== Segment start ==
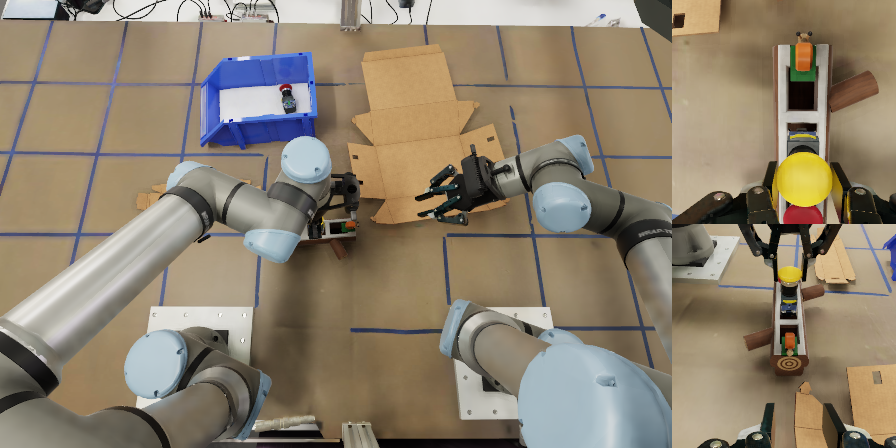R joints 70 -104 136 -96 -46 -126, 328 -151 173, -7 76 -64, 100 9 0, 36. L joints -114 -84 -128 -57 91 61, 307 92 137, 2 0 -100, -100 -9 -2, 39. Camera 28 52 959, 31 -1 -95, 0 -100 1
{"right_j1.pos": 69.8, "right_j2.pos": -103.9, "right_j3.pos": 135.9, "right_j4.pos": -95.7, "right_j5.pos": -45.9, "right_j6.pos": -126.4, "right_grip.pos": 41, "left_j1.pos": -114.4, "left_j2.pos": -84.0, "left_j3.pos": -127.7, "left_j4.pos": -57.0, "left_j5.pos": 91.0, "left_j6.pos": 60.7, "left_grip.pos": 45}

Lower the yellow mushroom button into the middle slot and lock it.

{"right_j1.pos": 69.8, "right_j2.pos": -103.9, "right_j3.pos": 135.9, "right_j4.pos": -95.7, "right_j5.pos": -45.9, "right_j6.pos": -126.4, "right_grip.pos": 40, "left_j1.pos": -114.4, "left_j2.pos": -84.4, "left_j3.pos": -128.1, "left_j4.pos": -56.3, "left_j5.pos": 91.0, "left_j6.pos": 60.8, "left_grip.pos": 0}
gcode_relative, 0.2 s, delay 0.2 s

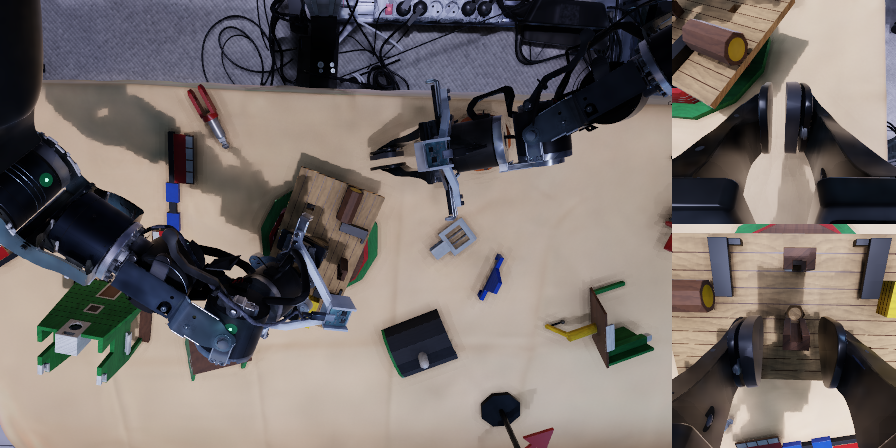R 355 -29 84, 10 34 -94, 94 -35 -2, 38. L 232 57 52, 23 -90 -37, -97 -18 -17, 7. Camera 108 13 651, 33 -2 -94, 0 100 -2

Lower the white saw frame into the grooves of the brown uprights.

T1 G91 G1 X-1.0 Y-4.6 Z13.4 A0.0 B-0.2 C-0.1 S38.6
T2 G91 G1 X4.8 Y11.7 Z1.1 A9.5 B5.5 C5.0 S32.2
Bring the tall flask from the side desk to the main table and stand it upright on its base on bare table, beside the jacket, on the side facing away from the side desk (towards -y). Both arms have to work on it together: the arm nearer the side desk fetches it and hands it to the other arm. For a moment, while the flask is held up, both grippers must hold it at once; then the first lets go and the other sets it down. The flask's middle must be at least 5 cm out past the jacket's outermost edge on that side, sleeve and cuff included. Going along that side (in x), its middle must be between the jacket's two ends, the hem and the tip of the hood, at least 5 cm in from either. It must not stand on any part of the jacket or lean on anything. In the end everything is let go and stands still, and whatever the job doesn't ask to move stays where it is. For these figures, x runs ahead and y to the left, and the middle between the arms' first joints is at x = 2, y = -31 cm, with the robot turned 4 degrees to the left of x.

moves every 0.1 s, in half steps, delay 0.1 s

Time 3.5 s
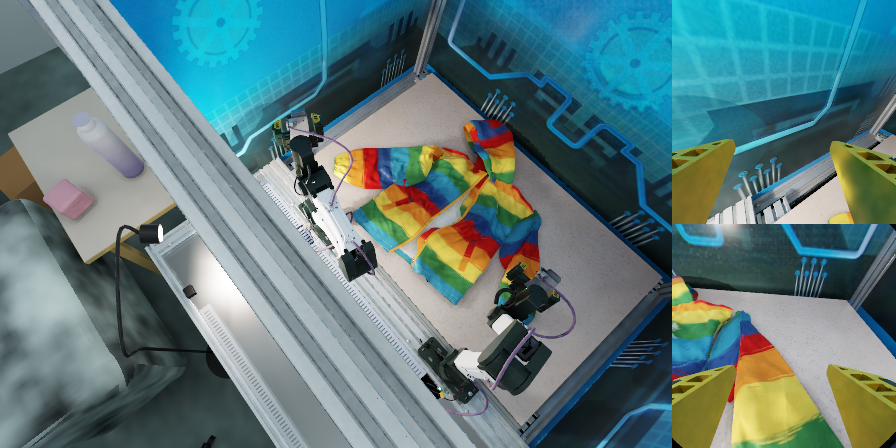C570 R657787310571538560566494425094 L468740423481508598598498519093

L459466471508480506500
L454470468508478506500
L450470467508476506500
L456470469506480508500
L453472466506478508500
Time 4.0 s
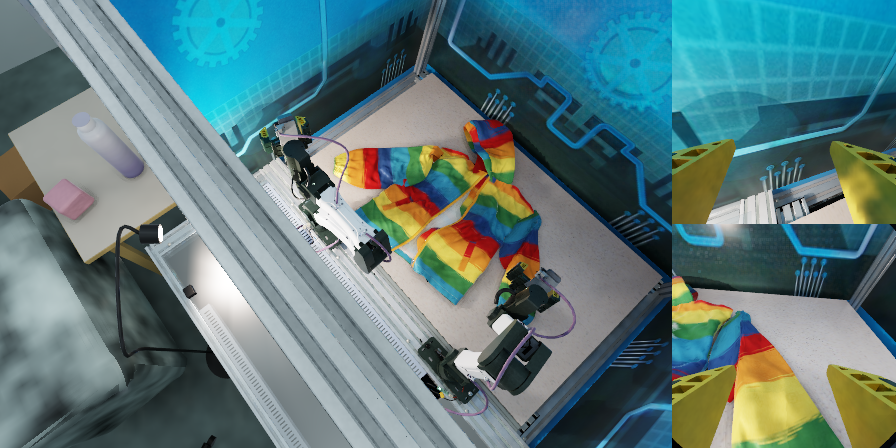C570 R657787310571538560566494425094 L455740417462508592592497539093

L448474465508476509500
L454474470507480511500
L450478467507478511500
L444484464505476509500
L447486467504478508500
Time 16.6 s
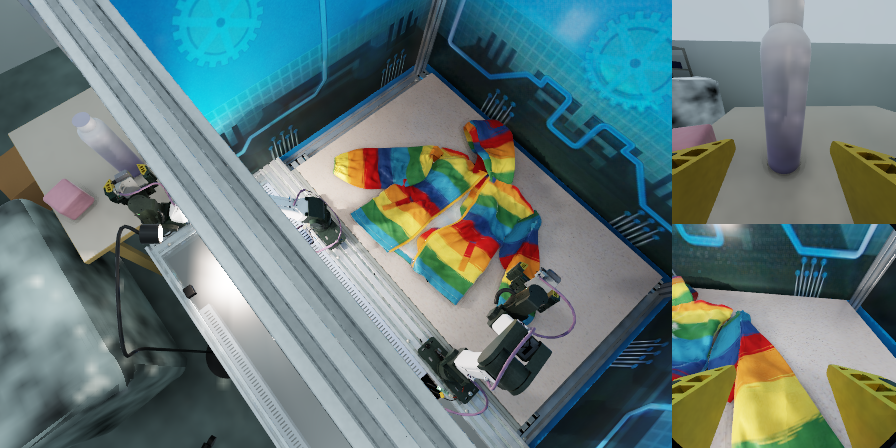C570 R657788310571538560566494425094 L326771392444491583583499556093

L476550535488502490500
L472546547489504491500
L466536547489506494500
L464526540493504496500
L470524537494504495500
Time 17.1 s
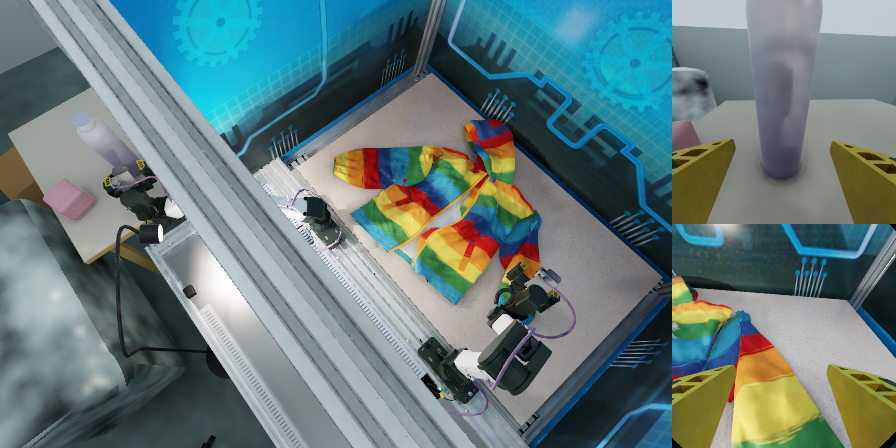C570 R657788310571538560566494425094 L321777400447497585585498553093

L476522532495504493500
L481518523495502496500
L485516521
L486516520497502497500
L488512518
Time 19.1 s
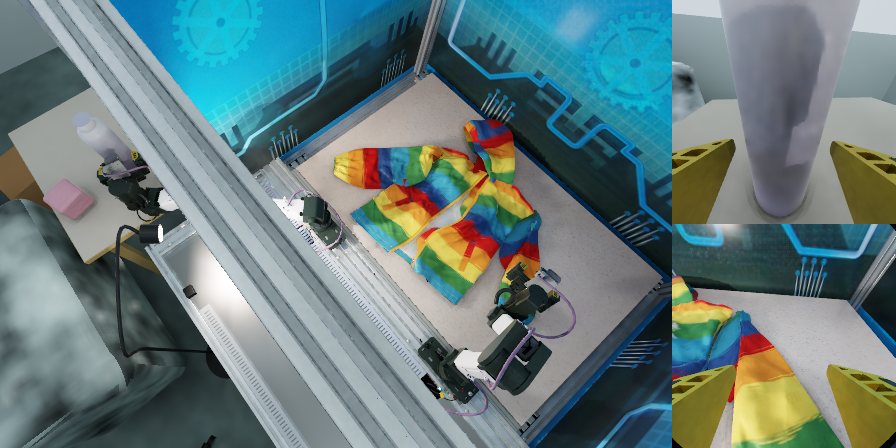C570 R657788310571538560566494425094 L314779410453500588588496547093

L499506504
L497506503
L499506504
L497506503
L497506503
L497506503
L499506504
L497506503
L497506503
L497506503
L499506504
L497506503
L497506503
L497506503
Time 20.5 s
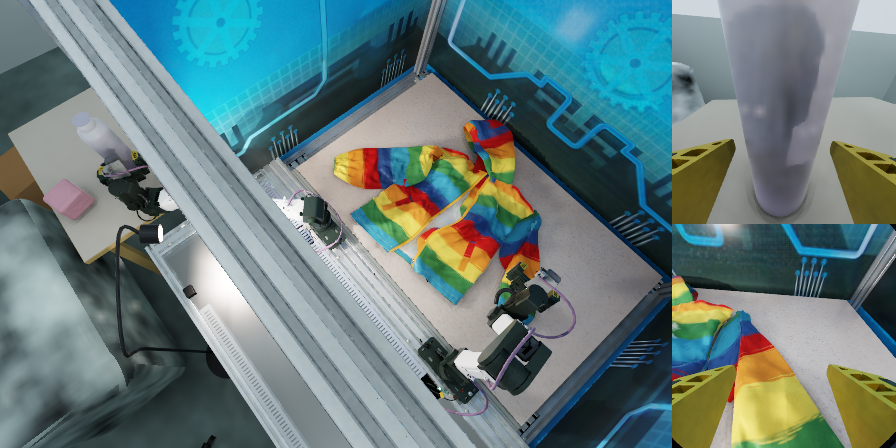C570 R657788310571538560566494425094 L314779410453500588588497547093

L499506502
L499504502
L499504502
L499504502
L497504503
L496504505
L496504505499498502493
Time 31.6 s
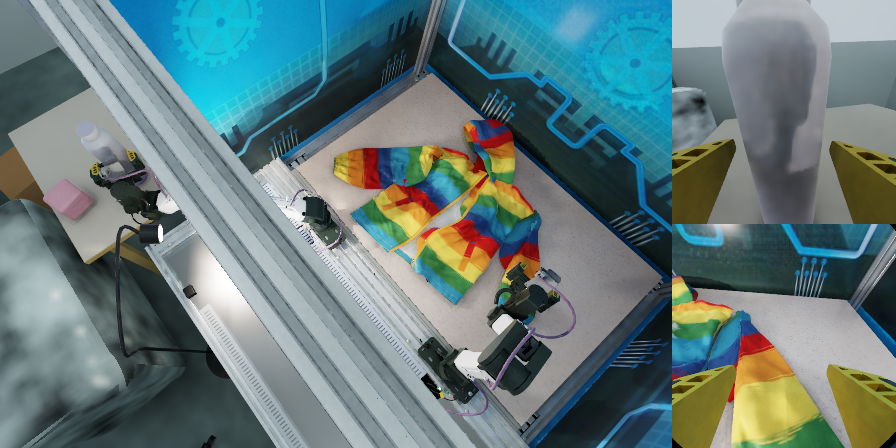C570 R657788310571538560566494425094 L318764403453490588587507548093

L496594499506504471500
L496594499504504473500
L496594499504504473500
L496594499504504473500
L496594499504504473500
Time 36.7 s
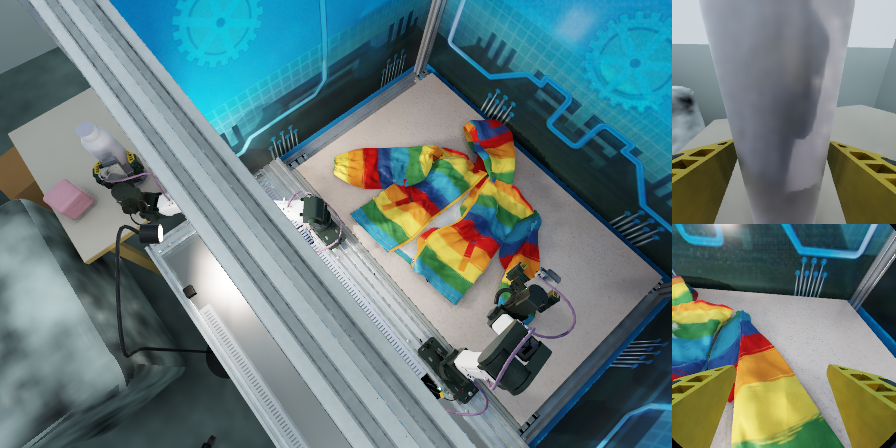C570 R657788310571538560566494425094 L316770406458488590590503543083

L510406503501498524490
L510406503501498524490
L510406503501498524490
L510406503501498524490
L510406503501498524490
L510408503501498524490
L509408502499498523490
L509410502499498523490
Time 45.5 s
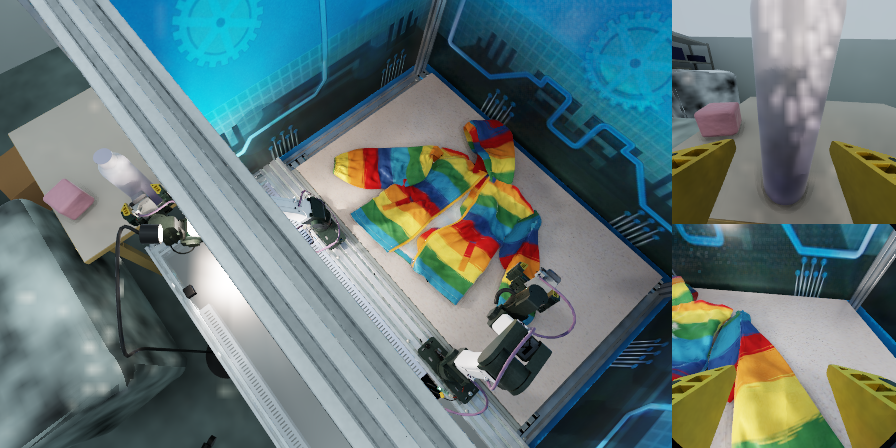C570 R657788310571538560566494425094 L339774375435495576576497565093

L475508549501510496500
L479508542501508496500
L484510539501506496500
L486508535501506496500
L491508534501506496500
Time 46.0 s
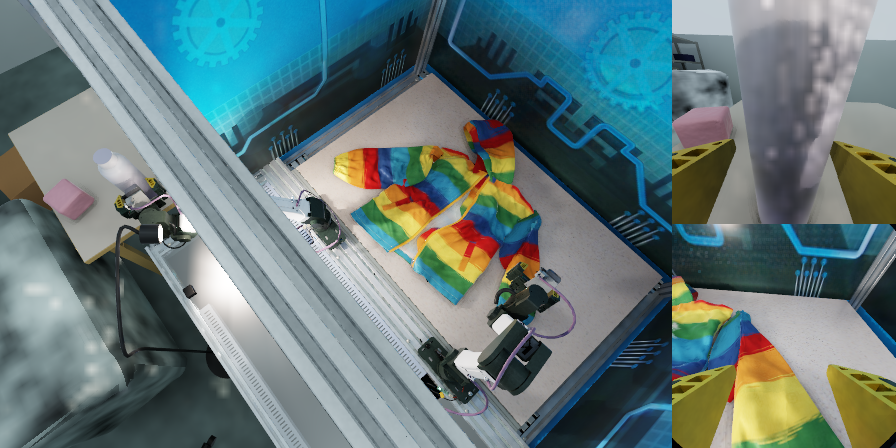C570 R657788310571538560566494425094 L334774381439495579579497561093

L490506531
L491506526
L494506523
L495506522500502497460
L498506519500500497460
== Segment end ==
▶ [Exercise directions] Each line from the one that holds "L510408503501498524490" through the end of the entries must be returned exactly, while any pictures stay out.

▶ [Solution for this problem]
L510408503501498524490
L509408502499498523490
L509410502499498523490
Time 45.5 s
C570 R657788310571538560566494425094 L339774375435495576576497565093

L475508549501510496500
L479508542501508496500
L484510539501506496500
L486508535501506496500
L491508534501506496500
Time 46.0 s
C570 R657788310571538560566494425094 L334774381439495579579497561093

L490506531
L491506526
L494506523
L495506522500502497460
L498506519500500497460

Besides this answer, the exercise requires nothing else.